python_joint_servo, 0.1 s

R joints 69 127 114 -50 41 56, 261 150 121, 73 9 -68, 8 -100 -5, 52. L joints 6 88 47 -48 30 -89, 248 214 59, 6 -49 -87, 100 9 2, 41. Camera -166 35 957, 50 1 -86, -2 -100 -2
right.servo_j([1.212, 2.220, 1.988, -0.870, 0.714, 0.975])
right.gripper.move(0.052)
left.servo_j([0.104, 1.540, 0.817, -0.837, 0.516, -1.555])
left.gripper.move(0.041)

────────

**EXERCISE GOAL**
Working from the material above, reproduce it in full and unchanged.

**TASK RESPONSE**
python_joint_servo, 0.1 s

R joints 69 127 114 -50 41 56, 261 150 121, 73 9 -68, 8 -100 -5, 52. L joints 6 88 47 -48 30 -89, 248 214 59, 6 -49 -87, 100 9 2, 41. Camera -166 35 957, 50 1 -86, -2 -100 -2
right.servo_j([1.212, 2.220, 1.988, -0.870, 0.714, 0.975])
right.gripper.move(0.052)
left.servo_j([0.104, 1.540, 0.817, -0.837, 0.516, -1.555])
left.gripper.move(0.041)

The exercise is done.